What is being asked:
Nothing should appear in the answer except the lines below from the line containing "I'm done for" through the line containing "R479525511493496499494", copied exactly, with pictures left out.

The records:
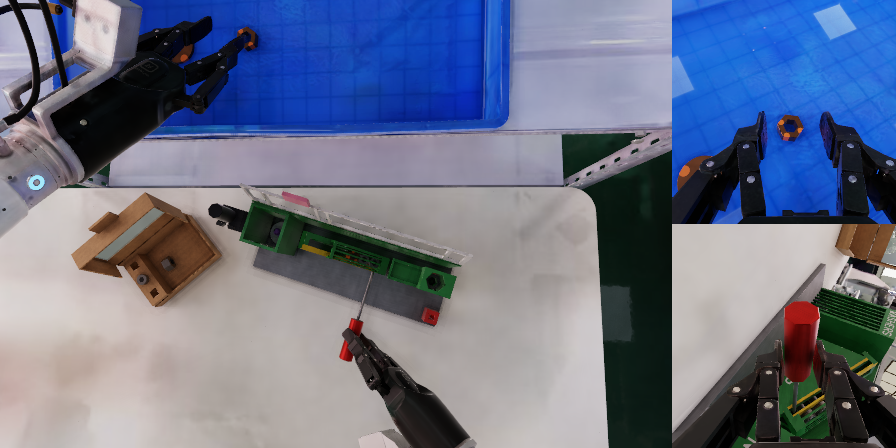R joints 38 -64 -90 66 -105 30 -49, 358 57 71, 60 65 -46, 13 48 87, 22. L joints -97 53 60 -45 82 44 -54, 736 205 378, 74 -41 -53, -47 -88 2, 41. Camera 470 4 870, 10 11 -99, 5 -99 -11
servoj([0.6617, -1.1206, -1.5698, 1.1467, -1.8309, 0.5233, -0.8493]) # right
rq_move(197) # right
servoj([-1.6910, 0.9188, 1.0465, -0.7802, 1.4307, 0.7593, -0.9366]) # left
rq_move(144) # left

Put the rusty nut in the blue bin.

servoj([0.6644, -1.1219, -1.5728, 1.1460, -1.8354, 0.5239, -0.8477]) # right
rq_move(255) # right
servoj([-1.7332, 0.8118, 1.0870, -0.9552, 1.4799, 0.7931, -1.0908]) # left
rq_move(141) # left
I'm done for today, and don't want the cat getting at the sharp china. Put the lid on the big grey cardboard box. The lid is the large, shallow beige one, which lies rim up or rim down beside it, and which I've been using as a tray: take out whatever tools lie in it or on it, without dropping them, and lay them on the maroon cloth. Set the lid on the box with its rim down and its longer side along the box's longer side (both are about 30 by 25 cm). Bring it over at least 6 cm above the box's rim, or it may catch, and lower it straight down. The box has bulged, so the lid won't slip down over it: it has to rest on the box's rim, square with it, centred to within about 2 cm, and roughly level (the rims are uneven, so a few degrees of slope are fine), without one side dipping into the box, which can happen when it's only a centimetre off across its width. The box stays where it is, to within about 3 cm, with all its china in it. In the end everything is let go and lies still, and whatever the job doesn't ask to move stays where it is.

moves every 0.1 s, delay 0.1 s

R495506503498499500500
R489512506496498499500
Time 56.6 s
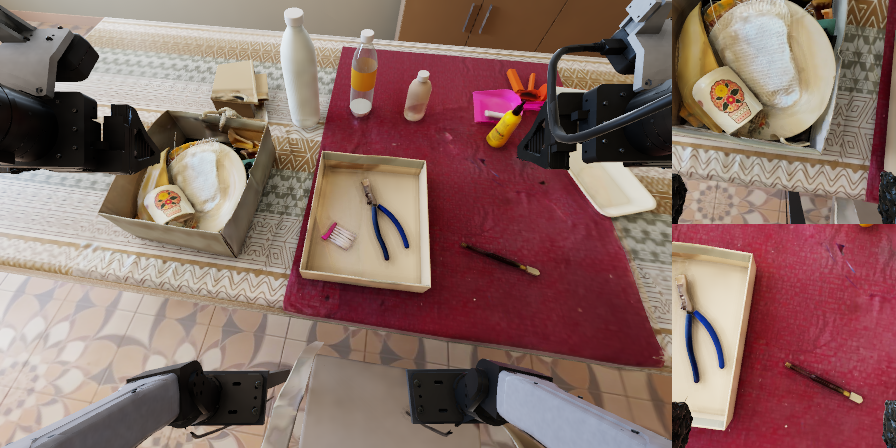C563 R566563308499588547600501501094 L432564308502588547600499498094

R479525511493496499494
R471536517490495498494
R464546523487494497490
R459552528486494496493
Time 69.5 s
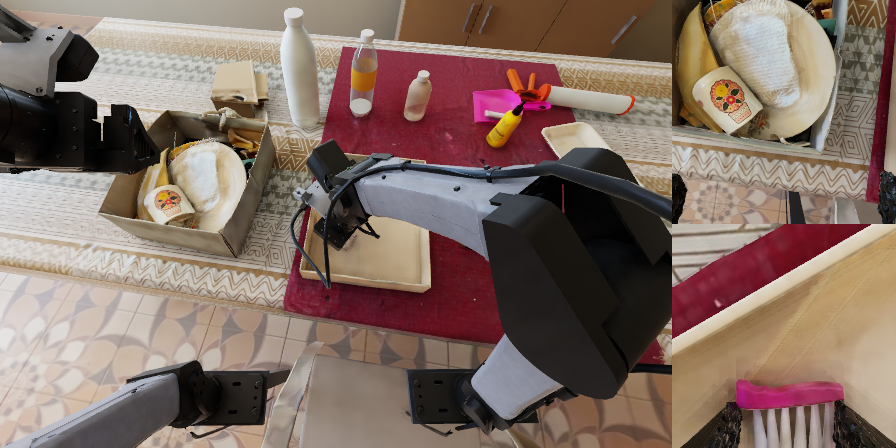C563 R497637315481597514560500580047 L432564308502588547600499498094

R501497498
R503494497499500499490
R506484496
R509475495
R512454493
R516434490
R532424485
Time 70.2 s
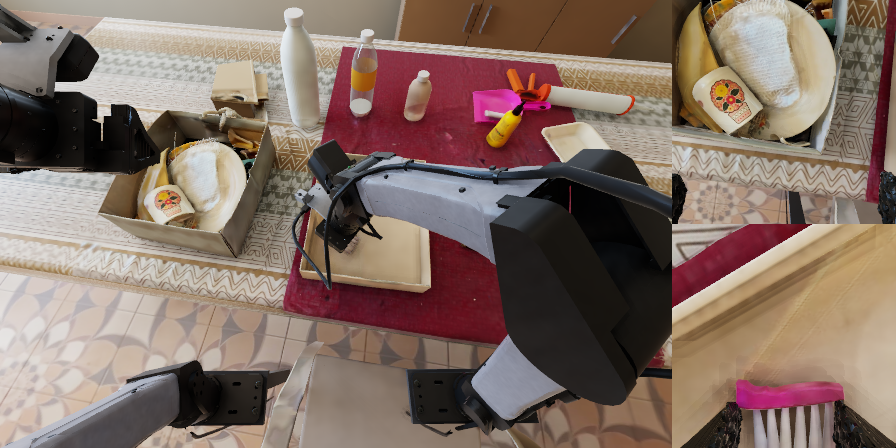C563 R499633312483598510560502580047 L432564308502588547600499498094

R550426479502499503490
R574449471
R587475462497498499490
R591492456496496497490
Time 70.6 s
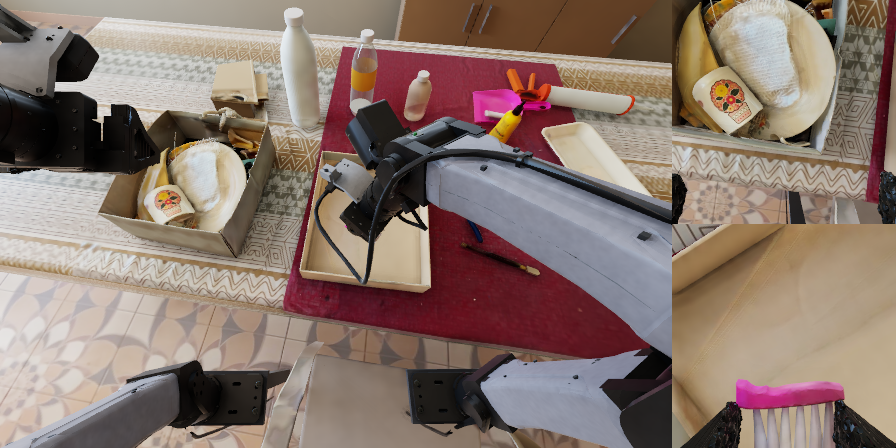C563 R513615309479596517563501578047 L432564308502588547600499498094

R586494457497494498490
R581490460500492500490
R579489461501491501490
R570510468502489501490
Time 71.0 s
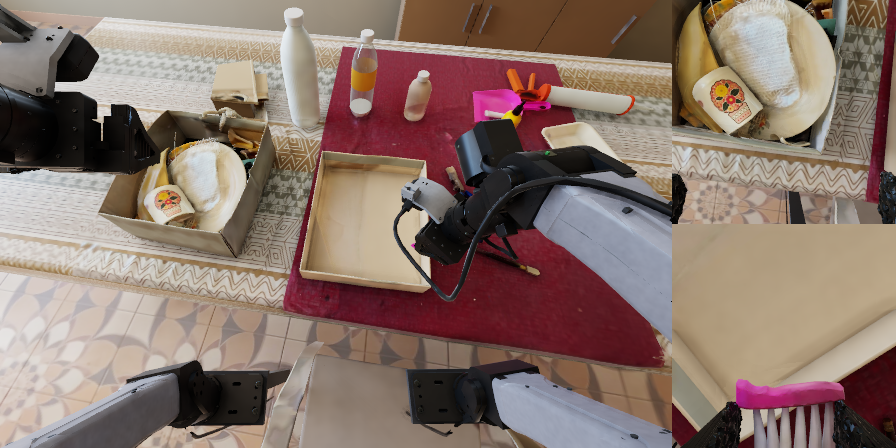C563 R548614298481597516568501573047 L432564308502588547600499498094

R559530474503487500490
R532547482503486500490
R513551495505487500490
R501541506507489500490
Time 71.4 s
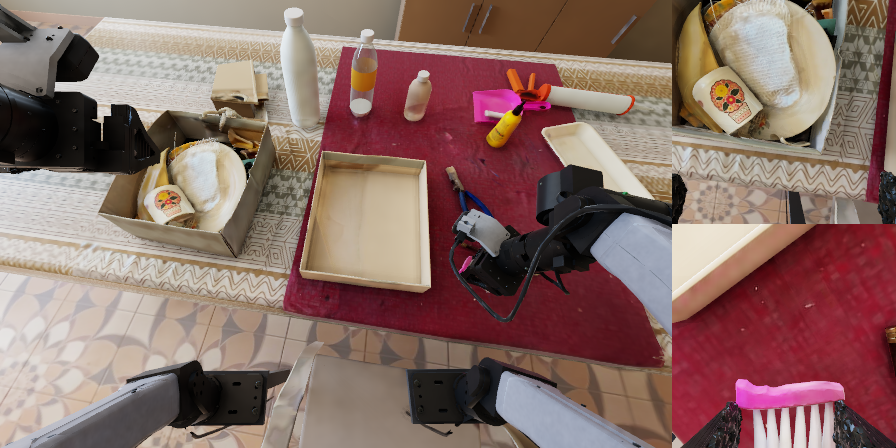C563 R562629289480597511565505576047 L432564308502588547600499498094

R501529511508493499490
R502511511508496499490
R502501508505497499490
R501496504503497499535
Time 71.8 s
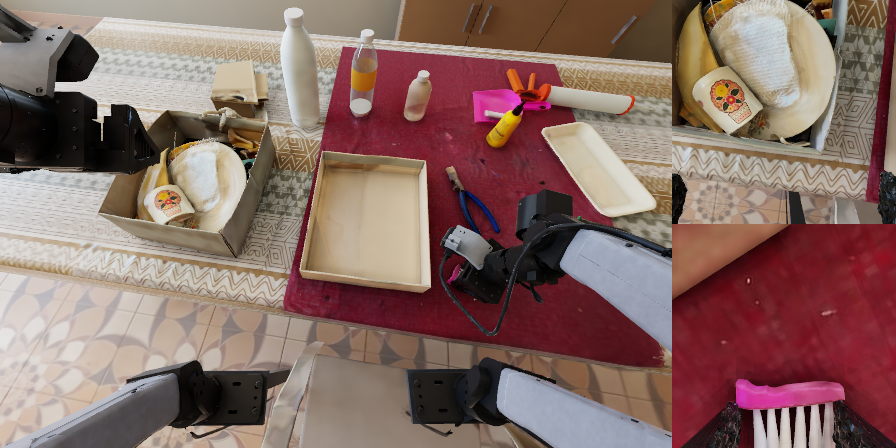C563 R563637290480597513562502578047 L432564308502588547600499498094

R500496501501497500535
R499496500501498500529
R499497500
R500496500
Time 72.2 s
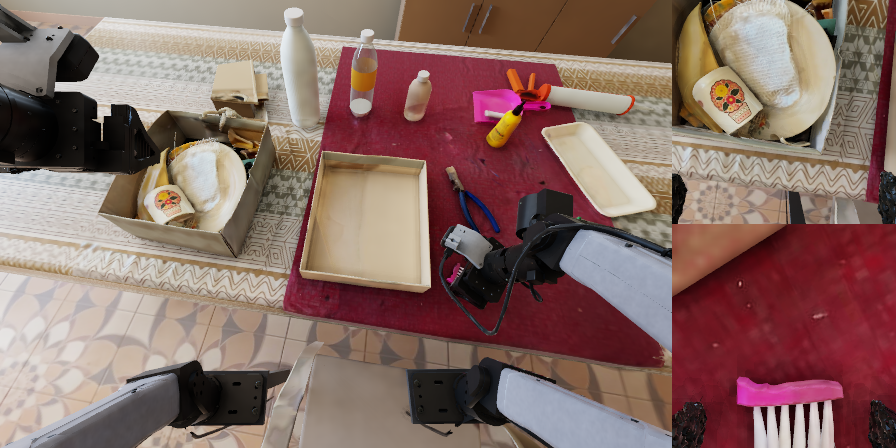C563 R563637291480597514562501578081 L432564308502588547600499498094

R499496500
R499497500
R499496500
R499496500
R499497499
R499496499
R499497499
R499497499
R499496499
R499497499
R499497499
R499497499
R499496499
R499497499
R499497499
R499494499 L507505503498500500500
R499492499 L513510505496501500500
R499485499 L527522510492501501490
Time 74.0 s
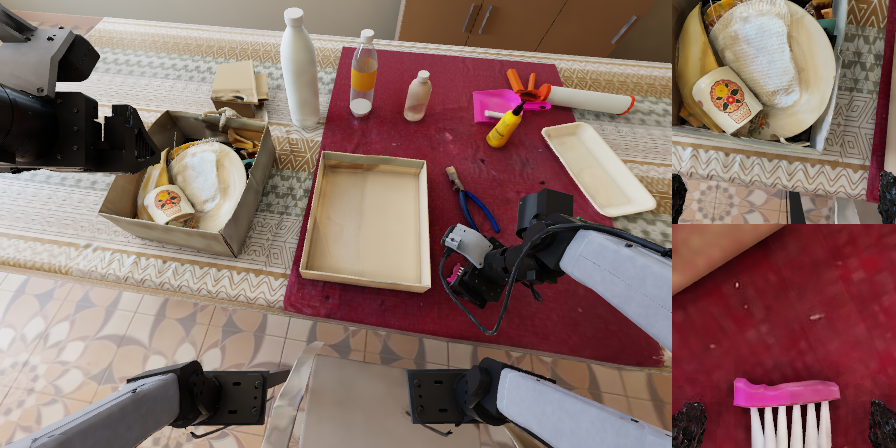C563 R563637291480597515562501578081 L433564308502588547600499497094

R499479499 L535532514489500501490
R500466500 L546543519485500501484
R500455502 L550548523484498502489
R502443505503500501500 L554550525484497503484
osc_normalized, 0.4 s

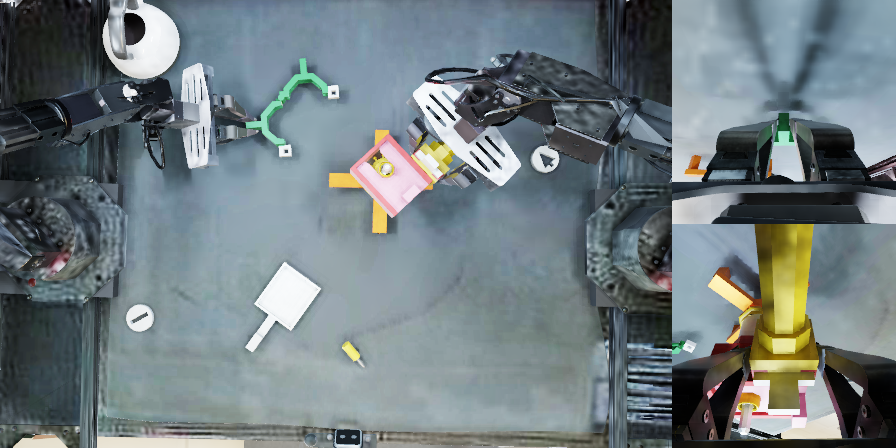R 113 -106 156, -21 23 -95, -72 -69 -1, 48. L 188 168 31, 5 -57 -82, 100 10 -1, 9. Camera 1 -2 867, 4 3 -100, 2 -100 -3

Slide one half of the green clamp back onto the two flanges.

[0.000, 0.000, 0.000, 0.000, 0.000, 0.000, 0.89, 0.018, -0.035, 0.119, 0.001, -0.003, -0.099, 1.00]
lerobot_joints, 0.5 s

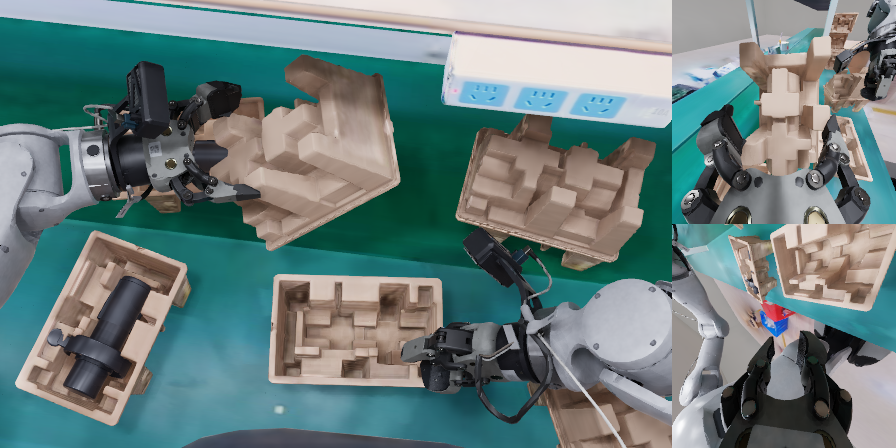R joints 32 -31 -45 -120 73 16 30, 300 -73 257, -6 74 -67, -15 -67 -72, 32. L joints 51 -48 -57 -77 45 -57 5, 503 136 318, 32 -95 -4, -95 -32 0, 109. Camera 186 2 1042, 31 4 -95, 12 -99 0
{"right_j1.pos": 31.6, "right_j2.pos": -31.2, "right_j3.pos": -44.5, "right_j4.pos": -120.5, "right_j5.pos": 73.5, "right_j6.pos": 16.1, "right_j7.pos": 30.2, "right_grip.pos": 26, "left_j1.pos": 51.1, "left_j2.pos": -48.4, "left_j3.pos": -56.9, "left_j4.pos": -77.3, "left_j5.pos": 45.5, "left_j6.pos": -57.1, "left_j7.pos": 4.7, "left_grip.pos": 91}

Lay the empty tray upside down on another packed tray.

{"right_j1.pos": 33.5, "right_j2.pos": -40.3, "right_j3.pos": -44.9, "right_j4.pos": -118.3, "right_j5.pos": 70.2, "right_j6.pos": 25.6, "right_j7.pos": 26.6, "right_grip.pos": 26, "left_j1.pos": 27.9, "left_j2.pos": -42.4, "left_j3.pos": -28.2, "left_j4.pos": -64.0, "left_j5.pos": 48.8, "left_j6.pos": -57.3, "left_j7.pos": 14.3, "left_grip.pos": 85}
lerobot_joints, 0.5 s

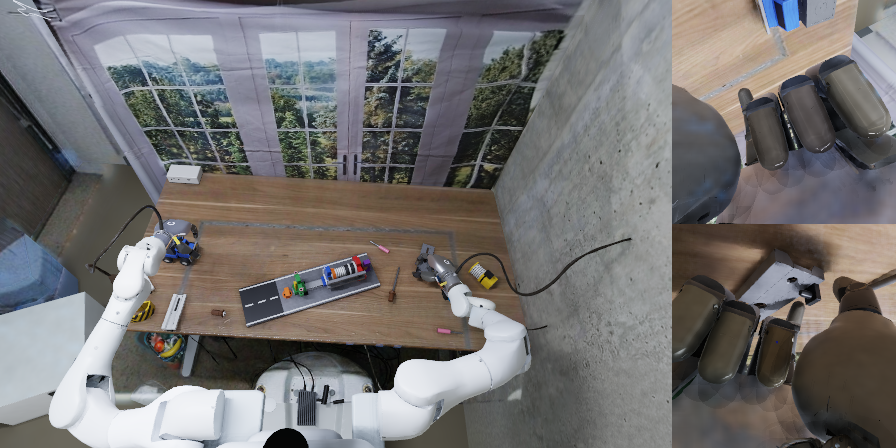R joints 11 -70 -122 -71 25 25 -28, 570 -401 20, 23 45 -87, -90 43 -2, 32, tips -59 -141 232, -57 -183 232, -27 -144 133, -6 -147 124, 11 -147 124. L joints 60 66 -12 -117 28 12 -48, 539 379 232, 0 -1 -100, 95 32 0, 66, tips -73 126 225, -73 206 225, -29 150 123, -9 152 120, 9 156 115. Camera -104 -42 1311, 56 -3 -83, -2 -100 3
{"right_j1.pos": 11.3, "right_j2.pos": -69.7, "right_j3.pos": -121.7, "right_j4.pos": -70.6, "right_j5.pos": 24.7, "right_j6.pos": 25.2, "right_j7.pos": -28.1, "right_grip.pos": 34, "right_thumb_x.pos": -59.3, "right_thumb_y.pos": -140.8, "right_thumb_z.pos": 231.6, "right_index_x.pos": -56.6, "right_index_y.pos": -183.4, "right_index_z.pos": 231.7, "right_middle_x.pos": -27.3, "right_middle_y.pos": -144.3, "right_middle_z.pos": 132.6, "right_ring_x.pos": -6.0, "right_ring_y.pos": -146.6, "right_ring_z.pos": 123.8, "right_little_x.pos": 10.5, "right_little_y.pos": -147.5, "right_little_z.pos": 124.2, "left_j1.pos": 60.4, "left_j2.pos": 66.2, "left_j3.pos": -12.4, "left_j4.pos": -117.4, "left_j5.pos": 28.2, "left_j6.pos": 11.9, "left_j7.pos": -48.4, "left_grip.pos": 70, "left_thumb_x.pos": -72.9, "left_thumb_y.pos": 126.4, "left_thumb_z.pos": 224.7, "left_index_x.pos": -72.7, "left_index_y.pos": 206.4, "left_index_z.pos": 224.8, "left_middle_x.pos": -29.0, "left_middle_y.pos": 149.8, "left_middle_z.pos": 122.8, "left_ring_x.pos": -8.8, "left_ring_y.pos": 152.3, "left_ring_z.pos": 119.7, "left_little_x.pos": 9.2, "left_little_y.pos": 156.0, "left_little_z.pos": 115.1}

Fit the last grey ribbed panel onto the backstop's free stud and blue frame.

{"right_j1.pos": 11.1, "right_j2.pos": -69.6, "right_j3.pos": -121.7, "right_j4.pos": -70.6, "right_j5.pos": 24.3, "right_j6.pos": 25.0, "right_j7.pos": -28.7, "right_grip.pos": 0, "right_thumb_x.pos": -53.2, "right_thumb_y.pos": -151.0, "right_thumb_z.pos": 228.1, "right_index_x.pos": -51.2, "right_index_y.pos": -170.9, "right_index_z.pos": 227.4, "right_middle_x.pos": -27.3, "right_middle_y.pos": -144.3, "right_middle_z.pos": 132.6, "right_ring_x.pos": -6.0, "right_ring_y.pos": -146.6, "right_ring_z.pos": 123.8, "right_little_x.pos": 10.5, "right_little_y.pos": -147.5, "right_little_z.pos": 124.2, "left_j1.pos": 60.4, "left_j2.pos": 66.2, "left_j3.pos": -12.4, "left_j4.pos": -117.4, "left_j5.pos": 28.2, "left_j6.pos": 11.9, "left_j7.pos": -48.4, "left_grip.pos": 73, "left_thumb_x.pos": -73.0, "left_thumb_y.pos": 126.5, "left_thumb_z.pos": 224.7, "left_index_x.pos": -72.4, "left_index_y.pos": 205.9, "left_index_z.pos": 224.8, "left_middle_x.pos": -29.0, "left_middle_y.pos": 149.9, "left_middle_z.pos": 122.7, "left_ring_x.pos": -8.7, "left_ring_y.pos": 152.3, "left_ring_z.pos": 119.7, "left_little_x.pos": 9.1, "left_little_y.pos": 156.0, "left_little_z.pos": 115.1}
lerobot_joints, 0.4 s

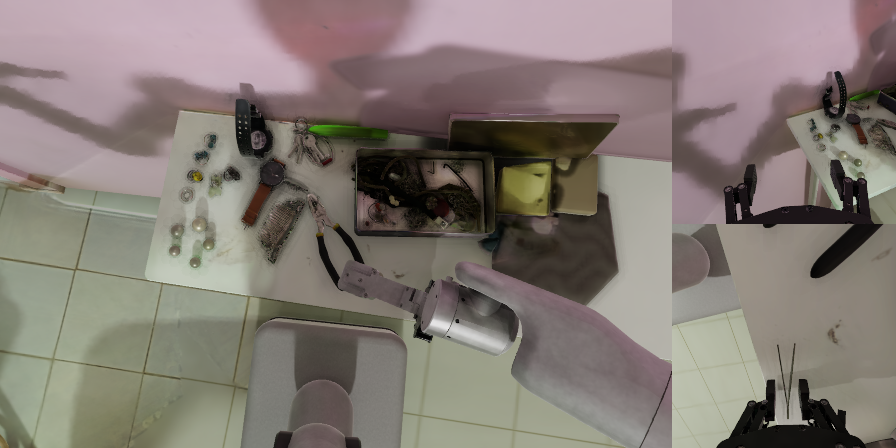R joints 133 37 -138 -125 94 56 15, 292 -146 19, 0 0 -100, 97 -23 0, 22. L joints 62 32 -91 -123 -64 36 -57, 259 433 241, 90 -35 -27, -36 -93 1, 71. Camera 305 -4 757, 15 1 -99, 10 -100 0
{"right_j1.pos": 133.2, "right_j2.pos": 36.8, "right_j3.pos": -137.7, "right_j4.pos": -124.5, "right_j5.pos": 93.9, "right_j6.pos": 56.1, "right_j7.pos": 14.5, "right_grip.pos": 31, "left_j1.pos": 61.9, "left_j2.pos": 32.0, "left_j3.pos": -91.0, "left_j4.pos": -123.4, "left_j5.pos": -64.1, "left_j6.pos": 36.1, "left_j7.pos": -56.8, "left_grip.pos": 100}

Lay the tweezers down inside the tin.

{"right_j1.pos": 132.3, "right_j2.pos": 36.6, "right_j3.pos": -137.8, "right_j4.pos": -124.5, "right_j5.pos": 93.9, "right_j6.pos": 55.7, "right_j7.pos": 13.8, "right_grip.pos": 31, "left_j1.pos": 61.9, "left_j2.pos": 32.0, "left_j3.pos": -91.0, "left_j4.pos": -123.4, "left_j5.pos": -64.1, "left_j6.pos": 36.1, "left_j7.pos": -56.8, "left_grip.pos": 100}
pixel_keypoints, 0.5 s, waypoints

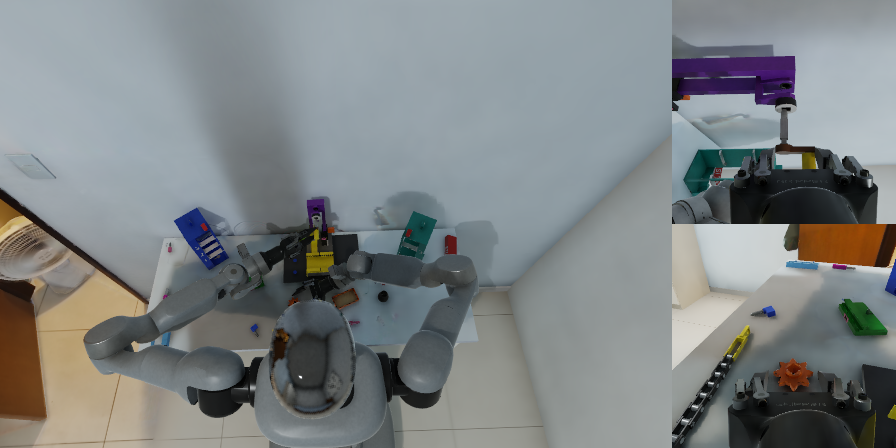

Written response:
I'm done for today, and don't want the cat getting at the sharp china. Put the lid on the big grey cardboard box. The lid is the large, shallow beige one, which lies rim up or rim down beside it, and which I've been using as a tray: take out whatever tools lie in it or on it, without dropping them, and lay them on the maroon cloth. Set the lid on the box with its rim down and its longer side along the box's longer side (both are about 30 by 25 cm). Bring it over at least 6 cm above the box's rim, or it may catch, and lower it straight down. The box has bulged, so the lid won't slip down over it: it has to rest on the box's rim, square with it, centred to within about 2 cm, and roughly level (the rims are uneven, so a few degrees of slope are fine), without one side dipping into the box, which can happen when it's only a centimetre off across its width. The box stays where it is, to within about 3 cm, with all its china in it. In the end everything is let go and lies still, and whatever the job doesn't ask to move stays where it is.

moves every 0.1 s, delay 0.1 s

R495506503498499500500
R489512506496498499500
Time 56.6 s
C563 R566563308499588547600501501094 L432564308502588547600499498094

R479525511493496499494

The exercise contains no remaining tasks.